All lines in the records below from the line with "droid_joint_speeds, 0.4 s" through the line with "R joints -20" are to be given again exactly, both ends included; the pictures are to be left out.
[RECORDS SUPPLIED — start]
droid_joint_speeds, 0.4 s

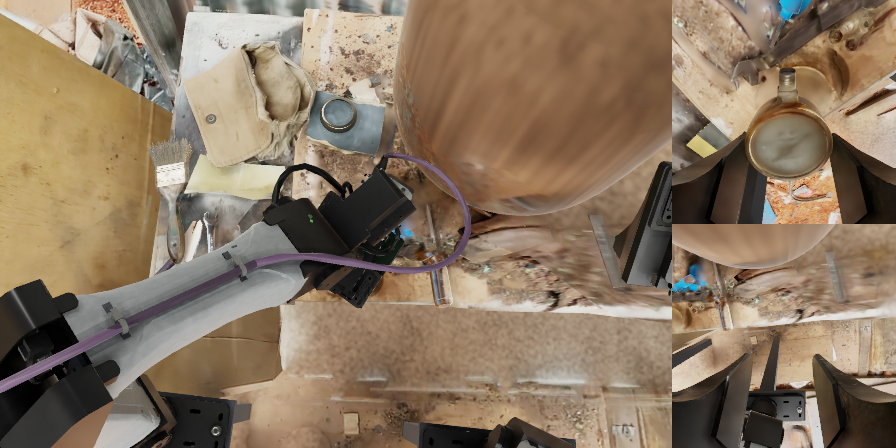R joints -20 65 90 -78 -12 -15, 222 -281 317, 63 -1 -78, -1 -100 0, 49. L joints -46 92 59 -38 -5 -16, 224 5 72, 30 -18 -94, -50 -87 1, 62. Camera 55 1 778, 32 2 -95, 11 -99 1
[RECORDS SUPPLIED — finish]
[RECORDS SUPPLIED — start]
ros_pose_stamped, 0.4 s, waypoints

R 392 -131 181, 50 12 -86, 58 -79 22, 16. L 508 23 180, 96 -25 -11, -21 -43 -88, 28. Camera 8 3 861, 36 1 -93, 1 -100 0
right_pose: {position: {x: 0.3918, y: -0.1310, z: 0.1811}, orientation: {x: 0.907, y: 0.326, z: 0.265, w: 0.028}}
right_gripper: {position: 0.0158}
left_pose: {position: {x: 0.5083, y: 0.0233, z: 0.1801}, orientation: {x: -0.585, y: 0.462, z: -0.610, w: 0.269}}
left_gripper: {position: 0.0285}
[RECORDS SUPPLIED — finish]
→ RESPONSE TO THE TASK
droid_joint_speeds, 0.4 s

R joints -20 65 90 -78 -12 -15, 222 -281 317, 63 -1 -78, -1 -100 0, 49. L joints -46 92 59 -38 -5 -16, 224 5 72, 30 -18 -94, -50 -87 1, 62. Camera 55 1 778, 32 2 -95, 11 -99 1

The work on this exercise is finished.